Using a SHA256 Hash to Verify File Integrity

Once we have the SHA256 hash of a file, we can use it to verify the integrity of a file or other data. This is useful for verifying the authenticity of downloaded files or blocks of data.

We can do this by comparing the SHA256 hash of the downloaded file with the expected hash. If the hashes match, then we can be sure that the file has not been tampered with.

Here’s an example of how to do this in Python:

# Expected hash
confirmation_hash = "d16267b56ea53c1b340a3fd9ba7f70d8a6037abf350b492b60264ff32f19faf0"

# Open the file
with open("text_file.txt", "rb") as f:
    # Read the contents of the file
    data = f.read()

# Generate SHA256 hash
sha256_hash = hashlib.sha256(data).hexdigest()

# Compare hashes
if sha256_hash == confirmation_hash:
    print("Hashes match! The file is authentic.")
else:
    print("Hashes do not match! The file may have been tampered with.")
Hashes match! The file is authentic.

In this example, the file is authentic! Conversely, if the file has been tampered with, we would know because it results in a different hash.

Large Files

Notice that, thus far, the size of the hash remains the same regardless of the size of the item to be hashed.
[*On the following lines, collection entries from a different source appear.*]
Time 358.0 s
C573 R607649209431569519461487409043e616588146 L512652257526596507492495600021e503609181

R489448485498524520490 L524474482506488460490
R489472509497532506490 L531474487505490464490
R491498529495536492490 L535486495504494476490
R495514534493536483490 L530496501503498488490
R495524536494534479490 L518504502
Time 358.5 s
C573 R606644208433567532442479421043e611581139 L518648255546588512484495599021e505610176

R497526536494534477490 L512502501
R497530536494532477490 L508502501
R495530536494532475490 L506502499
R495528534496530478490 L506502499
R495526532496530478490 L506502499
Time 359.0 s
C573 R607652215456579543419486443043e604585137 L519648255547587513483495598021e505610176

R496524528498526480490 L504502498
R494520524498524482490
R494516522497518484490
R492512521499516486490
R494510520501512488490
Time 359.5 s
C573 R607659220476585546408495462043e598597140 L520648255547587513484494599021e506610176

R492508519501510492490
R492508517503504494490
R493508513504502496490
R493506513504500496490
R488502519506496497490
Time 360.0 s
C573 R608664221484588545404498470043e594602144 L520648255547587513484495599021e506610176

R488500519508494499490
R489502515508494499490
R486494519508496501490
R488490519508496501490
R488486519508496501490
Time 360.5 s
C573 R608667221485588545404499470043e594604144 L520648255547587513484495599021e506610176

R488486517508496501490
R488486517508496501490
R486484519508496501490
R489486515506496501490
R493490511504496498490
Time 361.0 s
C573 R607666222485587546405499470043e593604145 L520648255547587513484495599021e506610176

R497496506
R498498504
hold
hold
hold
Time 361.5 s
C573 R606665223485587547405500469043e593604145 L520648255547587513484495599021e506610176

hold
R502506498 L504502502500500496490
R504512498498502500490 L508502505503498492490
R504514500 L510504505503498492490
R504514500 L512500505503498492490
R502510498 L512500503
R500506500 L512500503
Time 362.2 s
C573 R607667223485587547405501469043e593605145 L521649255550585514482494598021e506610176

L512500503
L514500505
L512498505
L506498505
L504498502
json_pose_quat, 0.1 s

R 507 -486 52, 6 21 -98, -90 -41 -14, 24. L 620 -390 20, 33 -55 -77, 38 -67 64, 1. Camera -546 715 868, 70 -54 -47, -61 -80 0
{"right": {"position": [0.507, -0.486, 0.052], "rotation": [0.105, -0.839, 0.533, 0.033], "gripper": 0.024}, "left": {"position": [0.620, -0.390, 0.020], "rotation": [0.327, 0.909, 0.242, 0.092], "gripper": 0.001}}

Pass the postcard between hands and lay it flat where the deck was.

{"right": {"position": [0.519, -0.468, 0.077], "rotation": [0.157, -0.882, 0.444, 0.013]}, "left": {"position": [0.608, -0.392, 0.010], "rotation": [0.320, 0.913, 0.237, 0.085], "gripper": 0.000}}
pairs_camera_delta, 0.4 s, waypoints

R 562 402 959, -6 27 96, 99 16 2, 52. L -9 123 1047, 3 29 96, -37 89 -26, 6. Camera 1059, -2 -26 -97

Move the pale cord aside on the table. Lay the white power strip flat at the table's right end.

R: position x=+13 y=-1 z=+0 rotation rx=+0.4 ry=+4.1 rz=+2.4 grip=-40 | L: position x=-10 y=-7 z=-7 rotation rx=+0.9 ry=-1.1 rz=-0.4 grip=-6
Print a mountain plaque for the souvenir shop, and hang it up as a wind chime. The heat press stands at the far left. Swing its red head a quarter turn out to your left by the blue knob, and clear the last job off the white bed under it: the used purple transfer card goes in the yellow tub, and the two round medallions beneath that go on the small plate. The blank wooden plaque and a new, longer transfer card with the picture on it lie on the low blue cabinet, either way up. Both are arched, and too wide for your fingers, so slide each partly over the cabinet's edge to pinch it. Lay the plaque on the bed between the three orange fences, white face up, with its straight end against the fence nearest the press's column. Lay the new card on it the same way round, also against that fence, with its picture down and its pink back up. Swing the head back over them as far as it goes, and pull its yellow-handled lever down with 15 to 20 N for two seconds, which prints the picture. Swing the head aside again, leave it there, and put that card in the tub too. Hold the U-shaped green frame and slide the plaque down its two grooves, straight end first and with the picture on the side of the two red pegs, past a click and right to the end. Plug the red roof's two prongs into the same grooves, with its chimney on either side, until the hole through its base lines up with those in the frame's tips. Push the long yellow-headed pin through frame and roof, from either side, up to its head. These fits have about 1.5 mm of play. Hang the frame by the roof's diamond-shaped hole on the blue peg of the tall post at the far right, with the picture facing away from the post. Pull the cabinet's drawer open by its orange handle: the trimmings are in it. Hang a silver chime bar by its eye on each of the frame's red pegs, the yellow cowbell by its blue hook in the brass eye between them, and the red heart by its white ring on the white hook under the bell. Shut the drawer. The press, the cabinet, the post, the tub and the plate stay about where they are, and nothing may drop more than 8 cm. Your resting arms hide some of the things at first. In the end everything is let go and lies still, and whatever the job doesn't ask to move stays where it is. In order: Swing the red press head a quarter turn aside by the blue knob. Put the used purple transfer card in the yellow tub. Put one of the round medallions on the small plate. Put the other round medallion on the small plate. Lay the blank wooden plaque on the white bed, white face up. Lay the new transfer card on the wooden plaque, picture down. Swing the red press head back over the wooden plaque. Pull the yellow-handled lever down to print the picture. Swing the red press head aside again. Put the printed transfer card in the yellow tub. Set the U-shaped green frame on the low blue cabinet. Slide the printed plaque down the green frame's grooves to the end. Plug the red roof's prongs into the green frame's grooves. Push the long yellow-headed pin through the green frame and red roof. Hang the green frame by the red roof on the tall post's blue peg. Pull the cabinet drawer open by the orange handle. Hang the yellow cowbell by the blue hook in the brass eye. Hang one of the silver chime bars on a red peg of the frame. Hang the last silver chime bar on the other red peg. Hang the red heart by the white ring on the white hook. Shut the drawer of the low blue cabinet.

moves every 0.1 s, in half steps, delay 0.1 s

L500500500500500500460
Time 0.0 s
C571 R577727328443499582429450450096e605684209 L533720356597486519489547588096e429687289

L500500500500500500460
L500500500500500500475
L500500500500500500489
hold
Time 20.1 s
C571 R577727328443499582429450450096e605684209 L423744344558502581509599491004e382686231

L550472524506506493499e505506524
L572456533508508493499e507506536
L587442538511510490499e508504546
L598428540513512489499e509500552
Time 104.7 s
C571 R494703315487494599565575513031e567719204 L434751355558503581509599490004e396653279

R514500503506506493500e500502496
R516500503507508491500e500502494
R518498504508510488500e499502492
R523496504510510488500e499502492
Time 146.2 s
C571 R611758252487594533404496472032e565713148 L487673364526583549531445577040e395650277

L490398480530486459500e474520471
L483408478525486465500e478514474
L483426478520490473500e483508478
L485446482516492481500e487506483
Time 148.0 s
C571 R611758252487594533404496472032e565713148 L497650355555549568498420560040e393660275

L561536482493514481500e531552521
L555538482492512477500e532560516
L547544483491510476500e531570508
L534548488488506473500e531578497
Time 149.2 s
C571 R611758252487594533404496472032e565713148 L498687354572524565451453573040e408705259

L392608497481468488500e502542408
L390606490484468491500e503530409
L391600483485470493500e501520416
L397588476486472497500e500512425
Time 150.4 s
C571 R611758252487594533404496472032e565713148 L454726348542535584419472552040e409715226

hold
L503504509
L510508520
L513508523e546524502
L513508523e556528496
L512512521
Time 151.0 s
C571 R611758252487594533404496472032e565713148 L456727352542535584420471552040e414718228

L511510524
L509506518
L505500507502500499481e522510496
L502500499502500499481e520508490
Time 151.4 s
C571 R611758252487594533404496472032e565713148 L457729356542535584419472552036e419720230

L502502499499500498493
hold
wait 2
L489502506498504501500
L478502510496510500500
Let’s hash an image file.

Mike strolling around

# Open the file
with open("mike.png", "rb") as f:
    # Read the contents of the file
    data = f.read()
    
# Generate SHA256 hash
sha256_hash = hashlib.sha256(data).hexdigest()

# Print the hash
print(sha256_hash)
74a3d70ac1fe79985c58e76684ea72d69df1024a087f8e0750f8f800df1030ce

How about a video file?

https://agilephd.s3.amazonaws.com/Afghanistan_homecoming.mov

# Open the file
with open("Afghanistan_homecoming.mov", "rb") as f:
    # Read the contents of the file
    data = f.read()
    
# Generate SHA256 hash
sha256_hash = hashlib.sha256(data).hexdigest()

# Print the hash
print(sha256_hash)
9b6df1e46424704e281ea1b9e933fec9cc599e9f5f75ddba2bf1deed647e6b2d

As we moved from a simple “hello world” string to larger text, image, and video files the size of the hash remained consistent at 64 hexidecimal characters.

len(sha256_hash)
# returns 64

Conclusion

In these examples, we looked at how to generate and use SHA256 hashes in Python. We saw how to generate a SHA256 hash of a string or a file and how to use it to verify the integrity of a file.

One of the major takeaways should be that hashing is a powerful mechanism for digitally signing data, such as information in a single block of a Blockchain, that validates the integrity of the data.